12/8 in a 4/4 meter

Madame/ sir,
in a piano score:
left hand is written in a plain 4/4 meter, right hand plays triplets the whole time.
Is using tuplets for writing the right hand part the only way to do it?
I’m convinced that a more practical way exists, but I couldn’t find it.
Could you please help?
Thank you very much in advance.
Bruno Giuranna

Tuplet entry is “sticky,” so you only need to invoke the triplet popover once, when you start note entry. That should make it easier. Then you select all, filter for triplets, and hide all the numbers. I think that is probably the easiest way to do it.

Support for polymetry with different values per measure is on my wishlist. This is one of the obvious cases. I would like to write like the 1st movement of the Ligeti piano concerto, where the general score is in 4/4 and some staves in 12/8

You can fake that (and Ligeti didn’t invent it, J S Bach and his contemporaries were already writing that way.)

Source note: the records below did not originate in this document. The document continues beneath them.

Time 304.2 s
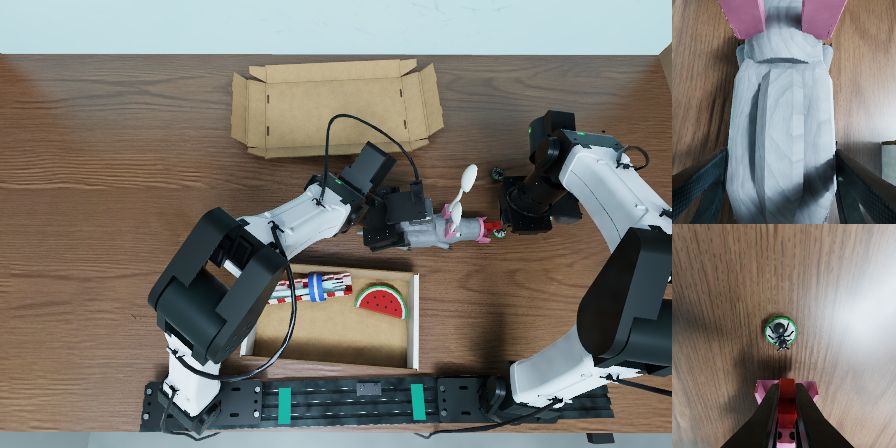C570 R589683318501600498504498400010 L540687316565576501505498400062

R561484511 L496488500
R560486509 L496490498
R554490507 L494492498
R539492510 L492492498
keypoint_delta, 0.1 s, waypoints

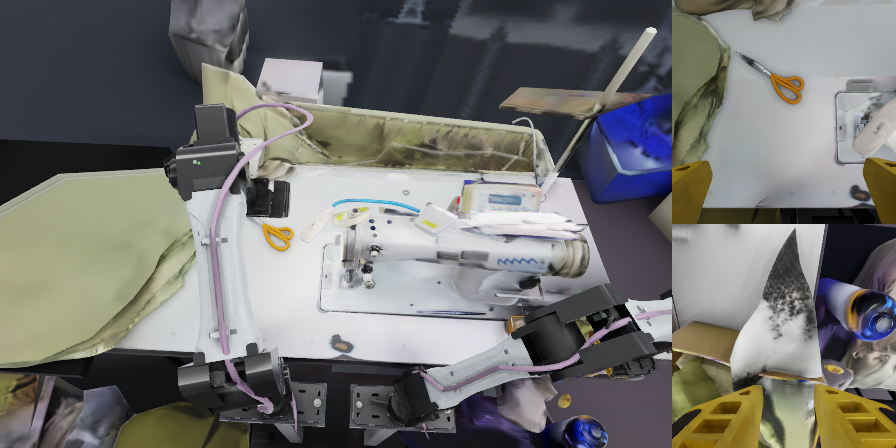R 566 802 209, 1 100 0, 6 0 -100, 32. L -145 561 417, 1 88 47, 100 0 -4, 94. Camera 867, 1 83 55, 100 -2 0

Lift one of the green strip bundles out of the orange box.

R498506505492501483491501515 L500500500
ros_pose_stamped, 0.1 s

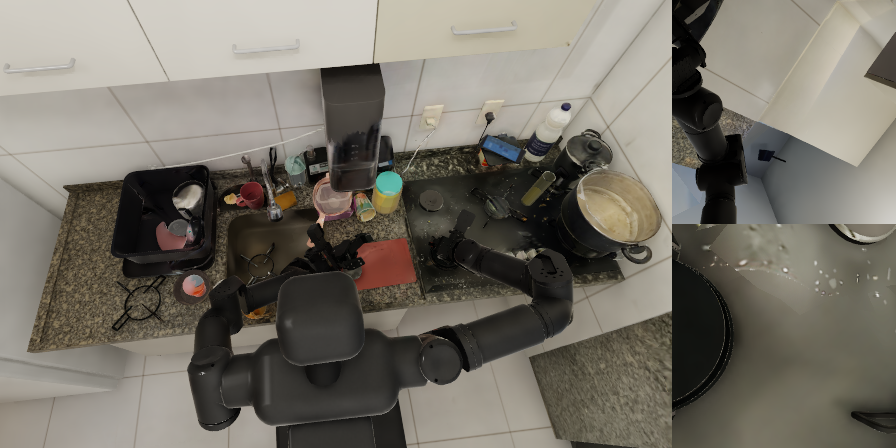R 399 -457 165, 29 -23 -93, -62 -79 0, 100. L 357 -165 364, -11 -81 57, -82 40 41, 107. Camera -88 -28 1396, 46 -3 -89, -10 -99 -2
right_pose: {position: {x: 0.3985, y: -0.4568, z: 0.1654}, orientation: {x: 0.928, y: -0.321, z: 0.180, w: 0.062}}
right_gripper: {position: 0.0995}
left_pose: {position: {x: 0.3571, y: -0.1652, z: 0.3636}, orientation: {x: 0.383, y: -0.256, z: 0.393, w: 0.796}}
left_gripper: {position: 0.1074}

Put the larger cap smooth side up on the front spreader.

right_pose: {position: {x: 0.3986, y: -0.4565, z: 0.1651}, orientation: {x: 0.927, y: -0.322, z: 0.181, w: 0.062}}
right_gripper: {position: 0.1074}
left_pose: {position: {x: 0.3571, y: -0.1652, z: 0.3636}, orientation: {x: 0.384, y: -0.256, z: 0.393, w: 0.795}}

To enter a time signature on one staff only, use the popover and press Alt-Enter not Enter.

The trick is to create a time signature of 12/8 with a pickup bar that matches the length of the 4/4 bar (enter 12/8,8 in the popover) and then change back to a hidden 4/4 time signature one bar later. You still need to use hidden tuplets, of course.

Since pickup bars in Dorico can be longer than a normal bar as well as shorter, you could do it the other way round and have the score in 12/8, and one staff starting with 4/4 pickup bar with 6 beats.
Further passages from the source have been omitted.